Sometimes people have speech at some times, but not others.
Sometimes people have very fluid fluent speech sometimes, and choppy forced slow speech at other times.
Sometimes when people can’t speak, or have trouble speaking, it’s because something is wrong. Sometimes it’s because they’re…
I used to have a really hard time convincing people that sometimes lack of speech wasn’t overload or shutdown (or as psychiatry so inaccurately put it, ~anxiety~ or ~dissociation~), but rather just being myself.
And that far from always being a result of stress, speech caused me stress and lack of speech meant I was less stressed.
I knew the autism expert I saw was no expert when I heard her tell me that if we reduced my anxiety, I wouldn’t have to rely on my keyboard so much.
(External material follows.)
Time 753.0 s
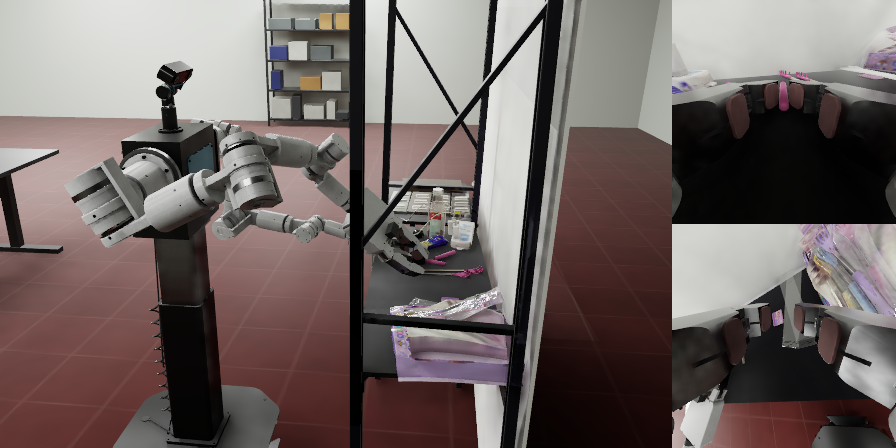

Later on I found out she believed meltdowns and shutdowns were not sensory at all but rather ~off task behavior~, ~manipulation~, and ~tantrums~… And I lost my last shred of respect for her.
Ugh, such an “expert”. *facepalm*
Sometimes not speaking is tiredness or stress or overload, all these things can keep me from speaking.
But sometimes it’s just me being me. Being close to other parts of the world.
I’ve also learned that losing language from “shutdown”/“overload” isn’t always bad. This is one thing I learned from ‘Cons. Going through the 'Con and losing/regaining speech, writing, sign language as things became more/less crowded. And rolling on waves of color and sound and people. And being OK. Because I had a room to go back to, and a few disabled/disability smart friends to go to who would have my back. (And my friend going through similar changes so that we would be switching communication modes as needed - like waves passing through.)
It can be beautiful.
Yes, this. This too.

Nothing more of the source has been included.